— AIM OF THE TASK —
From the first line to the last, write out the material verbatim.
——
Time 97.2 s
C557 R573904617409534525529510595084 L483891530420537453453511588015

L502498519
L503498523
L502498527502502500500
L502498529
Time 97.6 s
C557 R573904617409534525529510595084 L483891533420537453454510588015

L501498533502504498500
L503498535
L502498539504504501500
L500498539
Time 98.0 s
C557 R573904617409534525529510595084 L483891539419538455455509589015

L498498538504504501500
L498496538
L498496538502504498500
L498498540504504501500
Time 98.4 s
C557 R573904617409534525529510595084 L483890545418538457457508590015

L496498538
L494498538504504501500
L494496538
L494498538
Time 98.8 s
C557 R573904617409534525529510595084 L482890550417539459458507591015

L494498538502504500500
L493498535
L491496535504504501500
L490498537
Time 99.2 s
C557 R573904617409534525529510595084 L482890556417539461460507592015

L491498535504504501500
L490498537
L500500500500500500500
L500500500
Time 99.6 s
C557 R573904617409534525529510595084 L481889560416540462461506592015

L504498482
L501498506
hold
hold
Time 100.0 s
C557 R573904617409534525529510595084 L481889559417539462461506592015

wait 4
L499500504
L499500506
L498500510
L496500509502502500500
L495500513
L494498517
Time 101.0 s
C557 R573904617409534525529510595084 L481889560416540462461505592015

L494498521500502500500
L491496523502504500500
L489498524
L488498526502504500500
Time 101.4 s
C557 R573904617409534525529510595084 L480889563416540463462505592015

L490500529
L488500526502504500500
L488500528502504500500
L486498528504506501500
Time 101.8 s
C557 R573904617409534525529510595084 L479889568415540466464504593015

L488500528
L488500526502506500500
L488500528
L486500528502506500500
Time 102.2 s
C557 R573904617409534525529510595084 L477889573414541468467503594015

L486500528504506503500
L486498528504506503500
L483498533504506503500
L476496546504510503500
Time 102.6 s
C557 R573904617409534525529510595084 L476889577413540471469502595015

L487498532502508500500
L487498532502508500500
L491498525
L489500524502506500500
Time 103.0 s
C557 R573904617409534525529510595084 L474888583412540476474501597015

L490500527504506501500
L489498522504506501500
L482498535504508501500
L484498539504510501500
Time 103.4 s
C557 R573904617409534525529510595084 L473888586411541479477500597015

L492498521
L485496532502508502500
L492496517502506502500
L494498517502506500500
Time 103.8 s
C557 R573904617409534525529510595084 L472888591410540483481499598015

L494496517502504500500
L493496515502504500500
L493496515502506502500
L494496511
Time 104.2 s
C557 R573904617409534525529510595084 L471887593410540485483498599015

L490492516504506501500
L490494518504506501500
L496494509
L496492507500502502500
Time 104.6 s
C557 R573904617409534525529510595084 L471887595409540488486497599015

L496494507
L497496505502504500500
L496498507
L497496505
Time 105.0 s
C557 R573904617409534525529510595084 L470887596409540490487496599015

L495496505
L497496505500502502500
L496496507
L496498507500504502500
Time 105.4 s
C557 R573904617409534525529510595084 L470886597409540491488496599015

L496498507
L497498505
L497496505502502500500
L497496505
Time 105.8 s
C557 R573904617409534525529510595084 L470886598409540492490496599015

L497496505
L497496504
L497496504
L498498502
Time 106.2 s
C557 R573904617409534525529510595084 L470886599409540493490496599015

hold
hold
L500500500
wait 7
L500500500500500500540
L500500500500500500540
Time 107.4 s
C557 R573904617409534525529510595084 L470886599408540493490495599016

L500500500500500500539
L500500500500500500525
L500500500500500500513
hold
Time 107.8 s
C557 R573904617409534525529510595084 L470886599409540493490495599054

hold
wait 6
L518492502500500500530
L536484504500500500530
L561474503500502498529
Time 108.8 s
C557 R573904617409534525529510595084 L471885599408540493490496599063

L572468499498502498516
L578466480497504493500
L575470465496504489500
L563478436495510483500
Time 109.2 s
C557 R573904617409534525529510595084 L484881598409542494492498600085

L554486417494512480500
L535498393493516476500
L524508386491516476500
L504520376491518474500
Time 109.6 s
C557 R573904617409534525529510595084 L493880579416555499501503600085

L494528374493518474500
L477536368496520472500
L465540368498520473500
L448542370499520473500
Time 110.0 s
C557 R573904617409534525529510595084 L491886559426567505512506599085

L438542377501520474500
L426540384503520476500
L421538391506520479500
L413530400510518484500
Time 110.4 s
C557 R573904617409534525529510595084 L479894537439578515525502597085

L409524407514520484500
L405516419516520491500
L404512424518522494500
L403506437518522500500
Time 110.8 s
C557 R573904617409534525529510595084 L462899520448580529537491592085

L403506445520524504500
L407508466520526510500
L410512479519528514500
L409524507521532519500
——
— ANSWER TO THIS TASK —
Time 97.2 s
C557 R573904617409534525529510595084 L483891530420537453453511588015

L502498519
L503498523
L502498527502502500500
L502498529
Time 97.6 s
C557 R573904617409534525529510595084 L483891533420537453454510588015

L501498533502504498500
L503498535
L502498539504504501500
L500498539
Time 98.0 s
C557 R573904617409534525529510595084 L483891539419538455455509589015

L498498538504504501500
L498496538
L498496538502504498500
L498498540504504501500
Time 98.4 s
C557 R573904617409534525529510595084 L483890545418538457457508590015

L496498538
L494498538504504501500
L494496538
L494498538
Time 98.8 s
C557 R573904617409534525529510595084 L482890550417539459458507591015

L494498538502504500500
L493498535
L491496535504504501500
L490498537
Time 99.2 s
C557 R573904617409534525529510595084 L482890556417539461460507592015

L491498535504504501500
L490498537
L500500500500500500500
L500500500
Time 99.6 s
C557 R573904617409534525529510595084 L481889560416540462461506592015

L504498482
L501498506
hold
hold
Time 100.0 s
C557 R573904617409534525529510595084 L481889559417539462461506592015

wait 4
L499500504
L499500506
L498500510
L496500509502502500500
L495500513
L494498517
Time 101.0 s
C557 R573904617409534525529510595084 L481889560416540462461505592015

L494498521500502500500
L491496523502504500500
L489498524
L488498526502504500500
Time 101.4 s
C557 R573904617409534525529510595084 L480889563416540463462505592015

L490500529
L488500526502504500500
L488500528502504500500
L486498528504506501500
Time 101.8 s
C557 R573904617409534525529510595084 L479889568415540466464504593015

L488500528
L488500526502506500500
L488500528
L486500528502506500500
Time 102.2 s
C557 R573904617409534525529510595084 L477889573414541468467503594015

L486500528504506503500
L486498528504506503500
L483498533504506503500
L476496546504510503500
Time 102.6 s
C557 R573904617409534525529510595084 L476889577413540471469502595015

L487498532502508500500
L487498532502508500500
L491498525
L489500524502506500500
Time 103.0 s
C557 R573904617409534525529510595084 L474888583412540476474501597015

L490500527504506501500
L489498522504506501500
L482498535504508501500
L484498539504510501500
Time 103.4 s
C557 R573904617409534525529510595084 L473888586411541479477500597015

L492498521
L485496532502508502500
L492496517502506502500
L494498517502506500500
Time 103.8 s
C557 R573904617409534525529510595084 L472888591410540483481499598015

L494496517502504500500
L493496515502504500500
L493496515502506502500
L494496511
Time 104.2 s
C557 R573904617409534525529510595084 L471887593410540485483498599015

L490492516504506501500
L490494518504506501500
L496494509
L496492507500502502500
Time 104.6 s
C557 R573904617409534525529510595084 L471887595409540488486497599015

L496494507
L497496505502504500500
L496498507
L497496505
Time 105.0 s
C557 R573904617409534525529510595084 L470887596409540490487496599015

L495496505
L497496505500502502500
L496496507
L496498507500504502500
Time 105.4 s
C557 R573904617409534525529510595084 L470886597409540491488496599015

L496498507
L497498505
L497496505502502500500
L497496505
Time 105.8 s
C557 R573904617409534525529510595084 L470886598409540492490496599015

L497496505
L497496504
L497496504
L498498502
Time 106.2 s
C557 R573904617409534525529510595084 L470886599409540493490496599015

hold
hold
L500500500
wait 7
L500500500500500500540
L500500500500500500540
Time 107.4 s
C557 R573904617409534525529510595084 L470886599408540493490495599016

L500500500500500500539
L500500500500500500525
L500500500500500500513
hold
Time 107.8 s
C557 R573904617409534525529510595084 L470886599409540493490495599054

hold
wait 6
L518492502500500500530
L536484504500500500530
L561474503500502498529
Time 108.8 s
C557 R573904617409534525529510595084 L471885599408540493490496599063

L572468499498502498516
L578466480497504493500
L575470465496504489500
L563478436495510483500
Time 109.2 s
C557 R573904617409534525529510595084 L484881598409542494492498600085

L554486417494512480500
L535498393493516476500
L524508386491516476500
L504520376491518474500
Time 109.6 s
C557 R573904617409534525529510595084 L493880579416555499501503600085

L494528374493518474500
L477536368496520472500
L465540368498520473500
L448542370499520473500
Time 110.0 s
C557 R573904617409534525529510595084 L491886559426567505512506599085

L438542377501520474500
L426540384503520476500
L421538391506520479500
L413530400510518484500
Time 110.4 s
C557 R573904617409534525529510595084 L479894537439578515525502597085

L409524407514520484500
L405516419516520491500
L404512424518522494500
L403506437518522500500
Time 110.8 s
C557 R573904617409534525529510595084 L462899520448580529537491592085

L403506445520524504500
L407508466520526510500
L410512479519528514500
L409524507521532519500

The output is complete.